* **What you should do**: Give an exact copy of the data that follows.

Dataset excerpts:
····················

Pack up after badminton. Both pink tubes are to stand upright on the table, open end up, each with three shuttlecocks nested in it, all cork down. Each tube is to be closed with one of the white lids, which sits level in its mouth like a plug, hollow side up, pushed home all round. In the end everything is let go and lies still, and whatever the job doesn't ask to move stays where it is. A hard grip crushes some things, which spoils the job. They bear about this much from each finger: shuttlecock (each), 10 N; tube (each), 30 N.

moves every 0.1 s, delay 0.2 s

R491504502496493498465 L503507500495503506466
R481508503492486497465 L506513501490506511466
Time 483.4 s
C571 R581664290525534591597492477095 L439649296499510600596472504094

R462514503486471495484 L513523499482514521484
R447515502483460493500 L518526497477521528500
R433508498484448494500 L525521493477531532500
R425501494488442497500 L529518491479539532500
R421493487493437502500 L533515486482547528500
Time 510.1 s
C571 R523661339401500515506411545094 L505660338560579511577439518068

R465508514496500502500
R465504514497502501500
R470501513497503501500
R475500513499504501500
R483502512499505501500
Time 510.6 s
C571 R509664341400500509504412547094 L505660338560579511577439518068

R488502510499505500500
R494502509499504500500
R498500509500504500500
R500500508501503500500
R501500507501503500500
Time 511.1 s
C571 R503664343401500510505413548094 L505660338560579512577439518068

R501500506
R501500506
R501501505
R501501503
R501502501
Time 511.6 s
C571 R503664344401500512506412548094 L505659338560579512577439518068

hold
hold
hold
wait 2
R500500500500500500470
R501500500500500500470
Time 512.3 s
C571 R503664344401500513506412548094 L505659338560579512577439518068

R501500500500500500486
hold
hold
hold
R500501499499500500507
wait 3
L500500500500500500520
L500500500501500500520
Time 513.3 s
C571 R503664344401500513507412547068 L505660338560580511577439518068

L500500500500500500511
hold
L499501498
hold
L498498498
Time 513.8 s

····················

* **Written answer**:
Pack up after badminton. Both pink tubes are to stand upright on the table, open end up, each with three shuttlecocks nested in it, all cork down. Each tube is to be closed with one of the white lids, which sits level in its mouth like a plug, hollow side up, pushed home all round. In the end everything is let go and lies still, and whatever the job doesn't ask to move stays where it is. A hard grip crushes some things, which spoils the job. They bear about this much from each finger: shuttlecock (each), 10 N; tube (each), 30 N.

moves every 0.1 s, delay 0.2 s

R491504502496493498465 L503507500495503506466
R481508503492486497465 L506513501490506511466
Time 483.4 s
C571 R581664290525534591597492477095 L439649296499510600596472504094

R462514503486471495484 L513523499482514521484
R447515502483460493500 L518526497477521528500
R433508498484448494500 L525521493477531532500
R425501494488442497500 L529518491479539532500
R421493487493437502500 L533515486482547528500
Time 510.1 s
C571 R523661339401500515506411545094 L505660338560579511577439518068

R465508514496500502500
R465504514497502501500
R470501513497503501500
R475500513499504501500
R483502512499505501500
Time 510.6 s
C571 R509664341400500509504412547094 L505660338560579511577439518068

R488502510499505500500
R494502509499504500500
R498500509500504500500
R500500508501503500500
R501500507501503500500
Time 511.1 s
C571 R503664343401500510505413548094 L505660338560579512577439518068

R501500506
R501500506
R501501505
R501501503
R501502501
Time 511.6 s
C571 R503664344401500512506412548094 L505659338560579512577439518068

hold
hold
hold
wait 2
R500500500500500500470
R501500500500500500470
Time 512.3 s
C571 R503664344401500513506412548094 L505659338560579512577439518068

R501500500500500500486
hold
hold
hold
R500501499499500500507
wait 3
L500500500500500500520
L500500500501500500520
Time 513.3 s
C571 R503664344401500513507412547068 L505660338560580511577439518068

L500500500500500500511
hold
L499501498
hold
L498498498
Time 513.8 s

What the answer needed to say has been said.